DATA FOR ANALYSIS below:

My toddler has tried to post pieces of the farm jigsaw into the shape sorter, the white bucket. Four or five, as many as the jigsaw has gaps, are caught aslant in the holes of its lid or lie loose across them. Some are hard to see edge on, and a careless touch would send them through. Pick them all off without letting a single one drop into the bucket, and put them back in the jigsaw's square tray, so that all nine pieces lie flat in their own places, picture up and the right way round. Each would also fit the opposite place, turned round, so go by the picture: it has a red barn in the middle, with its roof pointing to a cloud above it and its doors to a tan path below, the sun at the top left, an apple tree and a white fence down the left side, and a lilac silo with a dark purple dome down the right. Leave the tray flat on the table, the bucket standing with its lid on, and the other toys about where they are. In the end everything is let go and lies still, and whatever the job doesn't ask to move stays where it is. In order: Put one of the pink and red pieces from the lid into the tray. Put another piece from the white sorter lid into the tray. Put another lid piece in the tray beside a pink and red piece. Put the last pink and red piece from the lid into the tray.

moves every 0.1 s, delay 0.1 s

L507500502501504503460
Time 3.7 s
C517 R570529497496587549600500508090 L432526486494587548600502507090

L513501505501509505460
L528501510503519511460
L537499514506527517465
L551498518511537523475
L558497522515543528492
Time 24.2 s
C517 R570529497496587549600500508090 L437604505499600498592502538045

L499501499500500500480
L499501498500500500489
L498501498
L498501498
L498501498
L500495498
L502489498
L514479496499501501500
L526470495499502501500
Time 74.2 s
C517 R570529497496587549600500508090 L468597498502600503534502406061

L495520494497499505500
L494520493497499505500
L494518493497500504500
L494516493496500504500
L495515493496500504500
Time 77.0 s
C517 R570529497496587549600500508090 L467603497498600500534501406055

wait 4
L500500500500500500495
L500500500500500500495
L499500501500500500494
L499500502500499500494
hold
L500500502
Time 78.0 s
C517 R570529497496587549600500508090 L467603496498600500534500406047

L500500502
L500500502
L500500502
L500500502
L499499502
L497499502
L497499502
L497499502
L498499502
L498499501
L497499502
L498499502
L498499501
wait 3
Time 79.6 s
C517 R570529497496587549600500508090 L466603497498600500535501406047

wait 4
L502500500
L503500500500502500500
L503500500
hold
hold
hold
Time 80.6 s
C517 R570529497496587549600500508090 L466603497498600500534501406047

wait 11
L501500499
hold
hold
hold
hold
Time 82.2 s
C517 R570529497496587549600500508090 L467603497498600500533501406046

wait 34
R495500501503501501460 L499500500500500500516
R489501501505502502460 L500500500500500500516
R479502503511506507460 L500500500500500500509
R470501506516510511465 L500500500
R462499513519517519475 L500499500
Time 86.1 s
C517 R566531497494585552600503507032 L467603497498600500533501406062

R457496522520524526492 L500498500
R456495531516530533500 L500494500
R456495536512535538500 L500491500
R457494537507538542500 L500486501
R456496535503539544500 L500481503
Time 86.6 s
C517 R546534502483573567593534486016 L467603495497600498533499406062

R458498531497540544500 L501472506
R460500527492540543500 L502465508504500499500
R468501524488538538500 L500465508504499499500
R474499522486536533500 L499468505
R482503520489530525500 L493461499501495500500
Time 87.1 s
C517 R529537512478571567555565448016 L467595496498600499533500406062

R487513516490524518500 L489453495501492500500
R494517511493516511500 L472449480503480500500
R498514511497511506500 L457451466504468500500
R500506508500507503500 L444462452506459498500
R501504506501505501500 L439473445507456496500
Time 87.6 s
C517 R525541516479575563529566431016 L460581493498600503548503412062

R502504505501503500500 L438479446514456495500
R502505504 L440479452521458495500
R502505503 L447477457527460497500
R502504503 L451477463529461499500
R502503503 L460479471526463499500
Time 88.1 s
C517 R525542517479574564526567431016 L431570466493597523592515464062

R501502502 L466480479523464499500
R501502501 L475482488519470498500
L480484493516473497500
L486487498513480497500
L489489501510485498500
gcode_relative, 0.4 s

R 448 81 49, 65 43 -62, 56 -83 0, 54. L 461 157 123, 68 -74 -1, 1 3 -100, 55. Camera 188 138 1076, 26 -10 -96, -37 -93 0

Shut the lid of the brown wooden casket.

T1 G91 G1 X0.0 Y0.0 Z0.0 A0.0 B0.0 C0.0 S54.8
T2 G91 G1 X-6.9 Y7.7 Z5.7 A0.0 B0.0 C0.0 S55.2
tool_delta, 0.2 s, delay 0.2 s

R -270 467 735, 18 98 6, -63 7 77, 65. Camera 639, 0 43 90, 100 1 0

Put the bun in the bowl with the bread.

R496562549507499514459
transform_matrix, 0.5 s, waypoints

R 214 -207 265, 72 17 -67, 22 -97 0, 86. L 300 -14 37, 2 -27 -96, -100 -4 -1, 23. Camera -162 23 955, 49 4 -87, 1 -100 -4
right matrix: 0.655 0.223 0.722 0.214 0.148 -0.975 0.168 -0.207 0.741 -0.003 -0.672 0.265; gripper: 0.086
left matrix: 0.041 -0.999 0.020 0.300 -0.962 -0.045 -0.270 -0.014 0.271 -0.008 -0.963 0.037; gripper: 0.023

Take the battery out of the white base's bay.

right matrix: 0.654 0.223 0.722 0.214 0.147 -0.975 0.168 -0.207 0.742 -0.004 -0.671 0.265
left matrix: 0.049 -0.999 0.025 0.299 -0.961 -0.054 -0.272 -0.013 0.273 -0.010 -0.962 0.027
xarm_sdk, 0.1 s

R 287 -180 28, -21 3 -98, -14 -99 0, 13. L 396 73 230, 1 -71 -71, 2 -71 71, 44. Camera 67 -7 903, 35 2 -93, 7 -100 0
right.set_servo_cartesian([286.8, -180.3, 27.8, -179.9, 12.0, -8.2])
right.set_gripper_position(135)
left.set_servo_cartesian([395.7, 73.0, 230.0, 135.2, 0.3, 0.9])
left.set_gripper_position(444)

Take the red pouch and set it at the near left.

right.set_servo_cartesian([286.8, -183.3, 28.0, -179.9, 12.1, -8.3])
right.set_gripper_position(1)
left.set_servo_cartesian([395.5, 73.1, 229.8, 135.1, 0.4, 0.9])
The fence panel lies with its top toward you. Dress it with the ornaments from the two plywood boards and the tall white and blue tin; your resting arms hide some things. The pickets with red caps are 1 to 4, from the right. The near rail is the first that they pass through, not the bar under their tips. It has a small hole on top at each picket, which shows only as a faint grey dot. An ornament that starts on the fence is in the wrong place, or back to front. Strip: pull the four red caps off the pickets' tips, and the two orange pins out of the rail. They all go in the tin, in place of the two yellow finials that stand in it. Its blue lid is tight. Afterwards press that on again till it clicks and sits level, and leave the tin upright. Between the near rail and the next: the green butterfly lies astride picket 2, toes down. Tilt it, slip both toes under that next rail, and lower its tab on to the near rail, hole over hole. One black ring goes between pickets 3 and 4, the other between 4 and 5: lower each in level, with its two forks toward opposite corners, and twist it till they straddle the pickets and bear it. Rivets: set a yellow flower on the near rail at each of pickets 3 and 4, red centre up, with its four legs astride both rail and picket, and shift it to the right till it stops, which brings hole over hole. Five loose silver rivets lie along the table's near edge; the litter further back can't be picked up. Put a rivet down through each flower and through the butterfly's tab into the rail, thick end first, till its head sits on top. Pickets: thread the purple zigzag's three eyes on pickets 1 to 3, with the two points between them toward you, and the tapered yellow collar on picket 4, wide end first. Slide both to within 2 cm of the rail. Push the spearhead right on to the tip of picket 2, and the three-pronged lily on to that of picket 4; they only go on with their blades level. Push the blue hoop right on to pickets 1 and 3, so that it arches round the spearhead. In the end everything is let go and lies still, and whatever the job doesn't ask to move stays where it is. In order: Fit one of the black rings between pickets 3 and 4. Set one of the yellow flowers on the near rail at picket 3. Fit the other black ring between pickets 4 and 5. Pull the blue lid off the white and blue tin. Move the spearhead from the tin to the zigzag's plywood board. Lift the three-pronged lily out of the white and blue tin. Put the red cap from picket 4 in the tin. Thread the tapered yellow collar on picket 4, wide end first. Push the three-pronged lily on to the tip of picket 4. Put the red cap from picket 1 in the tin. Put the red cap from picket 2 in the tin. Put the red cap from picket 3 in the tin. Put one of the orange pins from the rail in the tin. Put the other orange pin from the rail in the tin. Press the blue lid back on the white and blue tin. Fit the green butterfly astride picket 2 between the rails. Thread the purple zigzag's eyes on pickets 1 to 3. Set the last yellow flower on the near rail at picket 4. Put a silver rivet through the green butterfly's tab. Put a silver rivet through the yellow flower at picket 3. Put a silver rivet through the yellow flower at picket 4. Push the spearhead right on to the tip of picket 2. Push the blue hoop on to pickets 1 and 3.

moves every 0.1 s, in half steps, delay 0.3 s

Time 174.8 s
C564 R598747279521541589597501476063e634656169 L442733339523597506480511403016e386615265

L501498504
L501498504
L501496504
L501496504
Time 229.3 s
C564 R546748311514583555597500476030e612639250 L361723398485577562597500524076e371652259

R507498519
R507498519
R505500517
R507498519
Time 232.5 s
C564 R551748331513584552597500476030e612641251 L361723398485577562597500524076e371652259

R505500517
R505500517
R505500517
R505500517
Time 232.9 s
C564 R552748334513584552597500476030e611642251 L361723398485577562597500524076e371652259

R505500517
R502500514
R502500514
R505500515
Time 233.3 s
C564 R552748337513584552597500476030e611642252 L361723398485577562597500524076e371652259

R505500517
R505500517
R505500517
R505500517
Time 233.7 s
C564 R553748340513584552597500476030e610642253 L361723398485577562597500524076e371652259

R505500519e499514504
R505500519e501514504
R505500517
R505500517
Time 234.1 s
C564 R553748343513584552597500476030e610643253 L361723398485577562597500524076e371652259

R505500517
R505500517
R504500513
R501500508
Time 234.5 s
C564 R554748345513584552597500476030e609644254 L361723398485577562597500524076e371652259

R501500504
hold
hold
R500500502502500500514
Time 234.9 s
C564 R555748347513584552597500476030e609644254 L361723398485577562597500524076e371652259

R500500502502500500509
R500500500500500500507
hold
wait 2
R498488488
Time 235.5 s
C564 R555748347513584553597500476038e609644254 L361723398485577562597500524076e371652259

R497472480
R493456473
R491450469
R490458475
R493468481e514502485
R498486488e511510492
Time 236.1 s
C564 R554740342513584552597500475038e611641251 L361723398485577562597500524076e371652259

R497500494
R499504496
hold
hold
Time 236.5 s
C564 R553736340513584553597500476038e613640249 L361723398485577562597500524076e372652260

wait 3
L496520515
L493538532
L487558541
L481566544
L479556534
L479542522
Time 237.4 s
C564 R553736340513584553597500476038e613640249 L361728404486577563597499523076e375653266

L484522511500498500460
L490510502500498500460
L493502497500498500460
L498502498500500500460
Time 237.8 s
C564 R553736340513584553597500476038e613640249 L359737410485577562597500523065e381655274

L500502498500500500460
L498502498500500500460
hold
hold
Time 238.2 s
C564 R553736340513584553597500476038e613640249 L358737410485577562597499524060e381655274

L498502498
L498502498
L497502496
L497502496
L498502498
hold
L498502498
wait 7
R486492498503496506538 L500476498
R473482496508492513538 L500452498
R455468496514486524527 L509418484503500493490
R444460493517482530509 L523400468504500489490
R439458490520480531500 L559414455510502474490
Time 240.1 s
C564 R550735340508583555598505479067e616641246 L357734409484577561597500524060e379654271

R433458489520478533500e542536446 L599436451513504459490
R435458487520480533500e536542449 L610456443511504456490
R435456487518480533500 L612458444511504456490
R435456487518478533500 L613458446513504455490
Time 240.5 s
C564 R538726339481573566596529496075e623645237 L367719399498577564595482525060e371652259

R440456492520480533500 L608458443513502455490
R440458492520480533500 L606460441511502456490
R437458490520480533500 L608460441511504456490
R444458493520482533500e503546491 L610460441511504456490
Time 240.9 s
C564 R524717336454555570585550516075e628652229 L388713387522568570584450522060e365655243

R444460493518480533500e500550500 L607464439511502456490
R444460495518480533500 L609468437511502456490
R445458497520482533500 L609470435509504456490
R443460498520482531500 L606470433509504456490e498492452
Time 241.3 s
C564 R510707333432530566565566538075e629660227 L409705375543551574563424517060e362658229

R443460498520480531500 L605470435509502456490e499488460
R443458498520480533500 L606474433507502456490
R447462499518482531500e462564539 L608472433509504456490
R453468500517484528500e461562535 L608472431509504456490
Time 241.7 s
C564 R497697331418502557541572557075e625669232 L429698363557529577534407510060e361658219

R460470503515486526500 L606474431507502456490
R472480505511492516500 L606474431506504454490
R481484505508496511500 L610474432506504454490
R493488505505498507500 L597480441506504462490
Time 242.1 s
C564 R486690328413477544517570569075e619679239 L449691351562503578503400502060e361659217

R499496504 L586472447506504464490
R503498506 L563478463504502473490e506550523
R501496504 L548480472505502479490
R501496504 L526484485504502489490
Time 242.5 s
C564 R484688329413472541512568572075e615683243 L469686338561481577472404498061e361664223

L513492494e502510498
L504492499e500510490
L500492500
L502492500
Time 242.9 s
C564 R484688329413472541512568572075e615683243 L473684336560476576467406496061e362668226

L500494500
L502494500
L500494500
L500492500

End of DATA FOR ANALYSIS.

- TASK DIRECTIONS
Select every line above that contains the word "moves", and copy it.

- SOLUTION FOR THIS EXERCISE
moves every 0.1 s, delay 0.1 s
moves every 0.1 s, in half steps, delay 0.3 s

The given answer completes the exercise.